The fate of lending discrimination claims brought under the Fair Housing Act is now in the U.S. Supreme Court's hands.
In response, the Mortgage Bankers Association filed a friend of the court brief in the New Jersey v. Mt. Holly Gardens Citizens Action appeal to ensure the lending industry is heard.
The reason for the MBA's direct response is simple: the Supreme Court finally has an actionable case and the appellate jurisdiction to end debate over the legal theory of disparate impact.
For a long time, mortgage lenders have pushed back against the idea that a housing discrimination case can be brought under the Fair Housing Act simply because the plaintiffs believe the lending process, itself, had a disparate impact on a particular group.
The industry always contended that an "actual intent to discriminate" is needed since safe and sound underwriting can disparately impact one group more than another even when discrimination is not intended. But before the court makes its decision on whether disparate impact alone can survive as part of these claims, legal briefs from interested parties are likely to flood into the court, supporting one side or the other.
The Mortgage Bankers Association publicly revealed its brief in the Mount Holly case Wednesday.
The Mount Holly case ties back to a lawsuit filed by a group of New Jersey residents who challenged a redevelopment plan for a state township, alleging the redevelopment would have a disparate impact on minorities by removing affordable housing opportunities from the community. The case is the first to be reviewed by the U.S. Supreme Court, creating hope that a standard will be in place.
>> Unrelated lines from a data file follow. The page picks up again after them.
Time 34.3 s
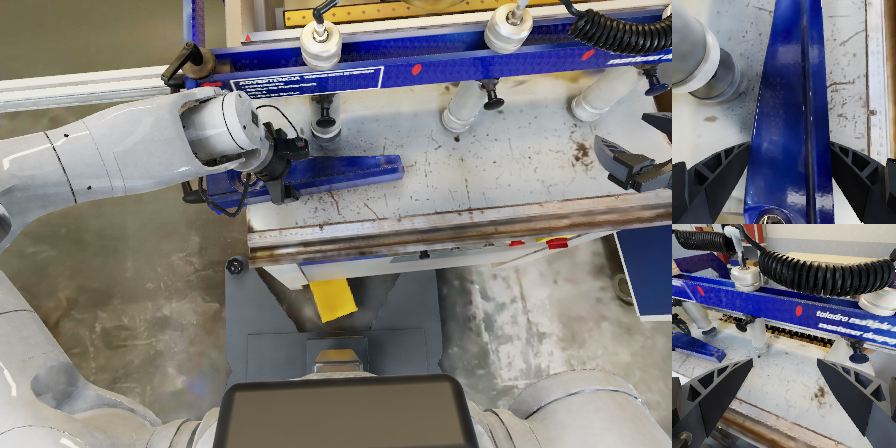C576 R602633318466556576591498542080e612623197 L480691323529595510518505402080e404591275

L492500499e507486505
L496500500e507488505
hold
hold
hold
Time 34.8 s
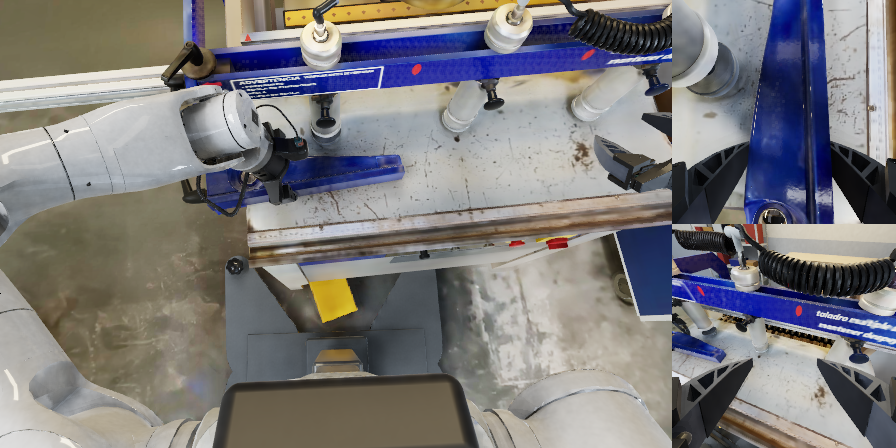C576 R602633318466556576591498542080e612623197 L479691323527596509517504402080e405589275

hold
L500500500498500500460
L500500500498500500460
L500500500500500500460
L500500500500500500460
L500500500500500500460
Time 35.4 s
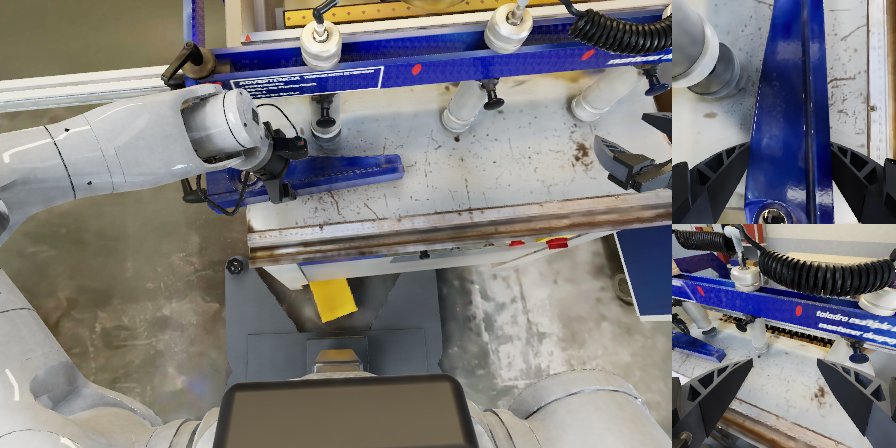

For consumer-advocate types, disparate impact is a way to ensure one particular group is not targeted.
But for lenders, disparate impact claims are legal time bombs, with no clear set of distinguishable standards in determining when a discrimination claim is valid. For instance, if they want to underwrite loans to satisfy safety concerns, they may feel there's a risk of litigation if those objective standards end up hurting one particular group more than another.
"The recent financial crisis has confirmed the importance of using sensible, risk-based lending standards that are applied fairly even though they may not result in outcomes by groups that are proportional to the group’s share of the population," the MBA claims in its brief.
The MBA highlighted conflicting interpretations of the Fair Housing Act over the past several decades and describes the harm imposed on the industry due to disparate impact cases.
The biggest concern for lenders is that in a disparate impact world, the nondiscriminatory application of lending standards subjects residential lenders to a double bind, resulting in costly, non-meritorious claims, according to the brief.
The challenge is whether the Fair Housing Act goes beyond prohibiting disparate impact and creates liability for actions performed without any intent to discriminate, explained Ballard Spahr partner and attorney Richard Andreano.
"It appears the government senses some risk that if the Supreme Court does rule on the issue, there is a likelihood that disparate impact claims cannot be in line with the Fair Housing Act," Andreano said.
He continued, "As a result, they’ll have to go after other conduct on theories that would be intentional discrimination. If disparate impact is thrown out, I believe the government would have trouble creating discriminatory intent out of unintentional results."
Overall, the MBA believes the focus of the Fair Housing Act should be on the elimination of intended discrimination against borrowers, not on whether a slice of the borrowing population is unable to obtain financing after objective lending standards are applied.